Classification boundaries
Easements are classified along three principal axes, each with distinct legal consequences.
Appurtenant vs. in gross
- Easement appurtenant: Benefits a specific parcel (the dominant estate) and automatically transfers with that parcel. Example: a driveway easement benefiting Lot A over Lot B.
- Easement in gross: Benefits a specific person or entity, not a parcel. Commercial easements in gross (held by utilities or railroads) are generally assignable; personal easements in gross are typically not. Most pipeline and transmission line easements fall into the commercial-in-gross category.
Affirmative vs. negative
- Affirmative easement: Grants the holder the right to perform an act on the servient estate (cross it, install pipes, etc.).
- Negative easement: Restricts the servient landowner from doing something — such as blocking a neighbor's light or view. Negative easements are recognized in a limited set of categories under most U.S. common law; broader land-use restrictions are more commonly enforced as deed restrictions and covenants or through zoning laws.
Public vs. private
- Public easements: Held by a government body for public benefit — highways, sidewalks, navigable waterways. Created by dedication, condemnation (see eminent domain), or statute.
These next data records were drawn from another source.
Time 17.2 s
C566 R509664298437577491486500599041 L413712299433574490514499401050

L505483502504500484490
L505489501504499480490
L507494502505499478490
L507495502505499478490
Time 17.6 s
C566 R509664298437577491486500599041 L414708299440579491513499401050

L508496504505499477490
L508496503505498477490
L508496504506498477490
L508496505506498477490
- Private easements: Held by a private party or entity.
Tradeoffs and tensions
Scope ambiguity
Express easements frequently fail to specify permitted uses with precision, generating disputes when the easement holder seeks to expand use — for example, upgrading a gravel path easement to accommodate heavy truck traffic. Courts in most jurisdictions apply the rule that easement use must be consistent with the original purpose but may evolve to accommodate reasonably foreseeable changes in technology or land use (Restatement (Third) of Property: Servitudes §4.10).
Conservation easement valuation disputes
IRS enforcement actions against syndicated conservation easements have resulted in penalties under IRC §6662 and criminal referrals. The IRS identified syndicated conservation easements as a "listed transaction" (Notice 2017-10), and subsequent legislation — the SECURE 2.0 Act of 2022 — codified deduction limits at 2.5 times the investor's contributed basis, directly constraining abusive appraisal practices (26 U.S.C. §170(h)(7)).
Utility easement modernization
Easements granted in the early 20th century for telephone poles do not automatically authorize fiber-optic installation or cell antenna attachment. This creates real friction between infrastructure modernization needs and the literal scope of recorded grants — a tension actively litigated in state courts.
Termination vs. abandonment
Easements do not terminate by nonuse alone in most U.S. jurisdictions. The holder must demonstrate affirmative intent to abandon plus physical act. This distinction creates long-dormant easements that resurface when a successor acquires the servient estate — a risk that title insurance policies may not fully cover without specific endorsements.
Common misconceptions
Misconception 1: Paying property taxes on a strip of land means one owns it.
Property taxes are assessed on ownership of the fee estate. A servient landowner pays taxes on land subject to an easement; the easement holder pays no property tax on the easement corridor itself. Tax payment does not extinguish or create easement rights.
Misconception 2: An easement can be terminated by simply blocking it.
Servient landowners who physically obstruct an easement — with fences, structures, or plantings — expose themselves to injunctive relief and damages. Termination requires one of the recognized legal methods: expiration, merger, release, abandonment with intent, condemnation, or court decree.
Misconception 3: Prescriptive easements require hostility like adverse possession.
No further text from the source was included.